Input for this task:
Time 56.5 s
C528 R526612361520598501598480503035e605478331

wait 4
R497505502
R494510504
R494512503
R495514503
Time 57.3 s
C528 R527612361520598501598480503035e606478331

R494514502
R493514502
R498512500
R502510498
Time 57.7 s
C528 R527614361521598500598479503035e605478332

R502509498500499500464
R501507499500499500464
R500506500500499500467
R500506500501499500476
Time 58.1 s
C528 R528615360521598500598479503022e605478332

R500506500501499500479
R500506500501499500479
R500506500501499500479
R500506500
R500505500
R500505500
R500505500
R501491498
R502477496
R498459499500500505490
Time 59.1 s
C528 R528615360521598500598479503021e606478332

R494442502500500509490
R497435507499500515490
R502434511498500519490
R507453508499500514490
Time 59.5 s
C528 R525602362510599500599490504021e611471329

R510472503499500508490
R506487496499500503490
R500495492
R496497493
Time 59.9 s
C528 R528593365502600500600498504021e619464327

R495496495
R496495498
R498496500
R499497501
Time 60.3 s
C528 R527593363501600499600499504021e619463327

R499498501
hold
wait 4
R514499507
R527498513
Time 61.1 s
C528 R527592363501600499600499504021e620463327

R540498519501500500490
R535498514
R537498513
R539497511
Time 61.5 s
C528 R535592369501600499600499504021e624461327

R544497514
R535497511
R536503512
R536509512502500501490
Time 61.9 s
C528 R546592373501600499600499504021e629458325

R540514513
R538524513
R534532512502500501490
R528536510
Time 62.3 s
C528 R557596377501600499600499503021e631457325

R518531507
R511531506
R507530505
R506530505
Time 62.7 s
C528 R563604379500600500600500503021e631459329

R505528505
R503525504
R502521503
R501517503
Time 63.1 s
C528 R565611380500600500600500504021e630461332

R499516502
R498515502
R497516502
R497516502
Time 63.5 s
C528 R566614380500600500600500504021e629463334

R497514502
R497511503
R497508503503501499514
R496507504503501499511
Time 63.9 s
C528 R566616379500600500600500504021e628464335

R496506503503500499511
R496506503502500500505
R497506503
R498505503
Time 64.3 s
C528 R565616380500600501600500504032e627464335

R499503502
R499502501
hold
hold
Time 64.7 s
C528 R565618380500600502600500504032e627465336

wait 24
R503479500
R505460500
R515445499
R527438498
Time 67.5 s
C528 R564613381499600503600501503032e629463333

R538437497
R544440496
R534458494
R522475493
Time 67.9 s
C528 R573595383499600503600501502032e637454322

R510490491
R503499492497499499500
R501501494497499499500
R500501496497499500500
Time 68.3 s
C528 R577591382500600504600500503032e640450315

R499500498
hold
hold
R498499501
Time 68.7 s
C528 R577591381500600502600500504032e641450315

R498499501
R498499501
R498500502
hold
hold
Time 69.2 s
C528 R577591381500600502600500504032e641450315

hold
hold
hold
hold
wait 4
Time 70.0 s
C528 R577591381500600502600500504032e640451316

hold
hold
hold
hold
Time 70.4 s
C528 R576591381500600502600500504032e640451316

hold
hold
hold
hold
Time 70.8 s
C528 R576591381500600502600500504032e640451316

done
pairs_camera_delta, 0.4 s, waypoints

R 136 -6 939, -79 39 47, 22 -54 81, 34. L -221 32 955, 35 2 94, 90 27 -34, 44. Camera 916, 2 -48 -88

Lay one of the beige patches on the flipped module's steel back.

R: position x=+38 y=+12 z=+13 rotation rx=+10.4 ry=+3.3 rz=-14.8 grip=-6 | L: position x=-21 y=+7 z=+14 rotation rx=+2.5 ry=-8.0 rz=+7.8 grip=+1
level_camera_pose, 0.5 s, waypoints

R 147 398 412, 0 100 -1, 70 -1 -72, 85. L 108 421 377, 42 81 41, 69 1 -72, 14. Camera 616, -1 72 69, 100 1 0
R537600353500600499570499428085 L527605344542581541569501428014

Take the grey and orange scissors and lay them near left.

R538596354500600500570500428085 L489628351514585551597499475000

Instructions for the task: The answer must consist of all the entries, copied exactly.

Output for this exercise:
Time 56.5 s
C528 R526612361520598501598480503035e605478331

wait 4
R497505502
R494510504
R494512503
R495514503
Time 57.3 s
C528 R527612361520598501598480503035e606478331

R494514502
R493514502
R498512500
R502510498
Time 57.7 s
C528 R527614361521598500598479503035e605478332

R502509498500499500464
R501507499500499500464
R500506500500499500467
R500506500501499500476
Time 58.1 s
C528 R528615360521598500598479503022e605478332

R500506500501499500479
R500506500501499500479
R500506500501499500479
R500506500
R500505500
R500505500
R500505500
R501491498
R502477496
R498459499500500505490
Time 59.1 s
C528 R528615360521598500598479503021e606478332

R494442502500500509490
R497435507499500515490
R502434511498500519490
R507453508499500514490
Time 59.5 s
C528 R525602362510599500599490504021e611471329

R510472503499500508490
R506487496499500503490
R500495492
R496497493
Time 59.9 s
C528 R528593365502600500600498504021e619464327

R495496495
R496495498
R498496500
R499497501
Time 60.3 s
C528 R527593363501600499600499504021e619463327

R499498501
hold
wait 4
R514499507
R527498513
Time 61.1 s
C528 R527592363501600499600499504021e620463327

R540498519501500500490
R535498514
R537498513
R539497511
Time 61.5 s
C528 R535592369501600499600499504021e624461327

R544497514
R535497511
R536503512
R536509512502500501490
Time 61.9 s
C528 R546592373501600499600499504021e629458325

R540514513
R538524513
R534532512502500501490
R528536510
Time 62.3 s
C528 R557596377501600499600499503021e631457325

R518531507
R511531506
R507530505
R506530505
Time 62.7 s
C528 R563604379500600500600500503021e631459329

R505528505
R503525504
R502521503
R501517503
Time 63.1 s
C528 R565611380500600500600500504021e630461332

R499516502
R498515502
R497516502
R497516502
Time 63.5 s
C528 R566614380500600500600500504021e629463334

R497514502
R497511503
R497508503503501499514
R496507504503501499511
Time 63.9 s
C528 R566616379500600500600500504021e628464335

R496506503503500499511
R496506503502500500505
R497506503
R498505503
Time 64.3 s
C528 R565616380500600501600500504032e627464335

R499503502
R499502501
hold
hold
Time 64.7 s
C528 R565618380500600502600500504032e627465336

wait 24
R503479500
R505460500
R515445499
R527438498
Time 67.5 s
C528 R564613381499600503600501503032e629463333

R538437497
R544440496
R534458494
R522475493
Time 67.9 s
C528 R573595383499600503600501502032e637454322

R510490491
R503499492497499499500
R501501494497499499500
R500501496497499500500
Time 68.3 s
C528 R577591382500600504600500503032e640450315

R499500498
hold
hold
R498499501
Time 68.7 s
C528 R577591381500600502600500504032e641450315

R498499501
R498499501
R498500502
hold
hold
Time 69.2 s
C528 R577591381500600502600500504032e641450315

hold
hold
hold
hold
wait 4
Time 70.0 s
C528 R577591381500600502600500504032e640451316

hold
hold
hold
hold
Time 70.4 s
C528 R576591381500600502600500504032e640451316

hold
hold
hold
hold
Time 70.8 s
C528 R576591381500600502600500504032e640451316

done
pairs_camera_delta, 0.4 s, waypoints

R 136 -6 939, -79 39 47, 22 -54 81, 34. L -221 32 955, 35 2 94, 90 27 -34, 44. Camera 916, 2 -48 -88

Lay one of the beige patches on the flipped module's steel back.

R: position x=+38 y=+12 z=+13 rotation rx=+10.4 ry=+3.3 rz=-14.8 grip=-6 | L: position x=-21 y=+7 z=+14 rotation rx=+2.5 ry=-8.0 rz=+7.8 grip=+1
level_camera_pose, 0.5 s, waypoints

R 147 398 412, 0 100 -1, 70 -1 -72, 85. L 108 421 377, 42 81 41, 69 1 -72, 14. Camera 616, -1 72 69, 100 1 0
R537600353500600499570499428085 L527605344542581541569501428014

Take the grey and orange scissors and lay them near left.

R538596354500600500570500428085 L489628351514585551597499475000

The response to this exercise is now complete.